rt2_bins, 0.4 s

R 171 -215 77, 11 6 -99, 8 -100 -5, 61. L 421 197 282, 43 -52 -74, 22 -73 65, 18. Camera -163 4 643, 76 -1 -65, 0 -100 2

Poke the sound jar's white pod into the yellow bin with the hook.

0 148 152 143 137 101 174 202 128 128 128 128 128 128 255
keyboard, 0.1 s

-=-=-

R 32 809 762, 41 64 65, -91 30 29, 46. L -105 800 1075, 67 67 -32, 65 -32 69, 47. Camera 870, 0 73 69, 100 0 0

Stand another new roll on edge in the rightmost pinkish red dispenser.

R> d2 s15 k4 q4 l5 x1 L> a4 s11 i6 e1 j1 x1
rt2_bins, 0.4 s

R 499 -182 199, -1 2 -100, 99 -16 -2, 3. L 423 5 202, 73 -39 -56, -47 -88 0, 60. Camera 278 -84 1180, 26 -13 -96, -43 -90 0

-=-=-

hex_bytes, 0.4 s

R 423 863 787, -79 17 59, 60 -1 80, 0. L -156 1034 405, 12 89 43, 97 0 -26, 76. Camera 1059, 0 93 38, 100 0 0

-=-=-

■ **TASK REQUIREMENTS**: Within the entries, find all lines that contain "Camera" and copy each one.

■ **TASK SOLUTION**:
R 171 -215 77, 11 6 -99, 8 -100 -5, 61. L 421 197 282, 43 -52 -74, 22 -73 65, 18. Camera -163 4 643, 76 -1 -65, 0 -100 2
R 32 809 762, 41 64 65, -91 30 29, 46. L -105 800 1075, 67 67 -32, 65 -32 69, 47. Camera 870, 0 73 69, 100 0 0
R 499 -182 199, -1 2 -100, 99 -16 -2, 3. L 423 5 202, 73 -39 -56, -47 -88 0, 60. Camera 278 -84 1180, 26 -13 -96, -43 -90 0
R 423 863 787, -79 17 59, 60 -1 80, 0. L -156 1034 405, 12 89 43, 97 0 -26, 76. Camera 1059, 0 93 38, 100 0 0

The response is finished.